To coax a smile out of Janis Joplin, who he said had a long face, he told her, "Janis, look, it's getting your picture taken. It's not like going to the dentist, for Christ's sake. Come on." And she'd smile.

He was older than most of the staff and unfamiliar with the concert scene.

"When I saw Townshend break his guitars, which was totally unexpected, it shocked me," he recalled. "Here he is destroying the thing he's playing music with. I didn't realize that was part of the show and they had more guitars. But moments like that were for me very important, central experiences."

He shot 22 covers and countless features for the magazine.

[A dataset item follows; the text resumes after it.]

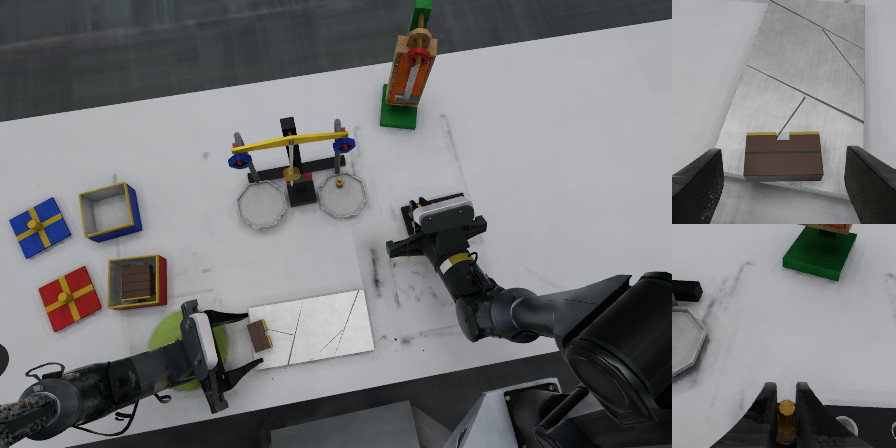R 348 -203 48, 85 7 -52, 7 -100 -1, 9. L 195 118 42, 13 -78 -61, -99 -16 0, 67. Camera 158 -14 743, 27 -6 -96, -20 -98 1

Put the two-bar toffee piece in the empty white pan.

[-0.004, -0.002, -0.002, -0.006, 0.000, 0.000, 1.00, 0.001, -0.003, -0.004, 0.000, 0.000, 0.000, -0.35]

"Baron Wolman had an unmatched feel for the moment when a performer sucked the flattery of a camera into himself or herself and so got people to come out of themselves, to drop their modesty and anonymity," Greil Marcus remembered in the 1,000th issue of Rolling Stone.

He left the publication after three years because, he said, "I felt I was making the same photographs with different faces. It wasn't a challenge for me anymore."

After leaving Rolling Stone, he started a fashion magazine called Rags that focused on street fashion rather than the fashion industry.

He published two books of his aerial photography, some of which he shot from his Cessna: California From the Air: The Golden Coast (1981), and The Holy Land: Israel From the Air (1987).

In 1974 he spent the year documenting the Oakland Raiders football team. That became another photo book, Oakland Raiders: The Good Guys, in 1975.

He moved to Santa Fe, N.M., in 2001 where he continued to photograph and publish books.

Among his several books of photographs are Classic Rock and other Rollers, Woodstock 1969 (where he was among the official photographers) and the Classic Rock Postcard Book.

When he was given the VIP award at the 2011 Classic Rock Roll of Honour Awards, he smashed his camera on stage in homage to Pete Townshend.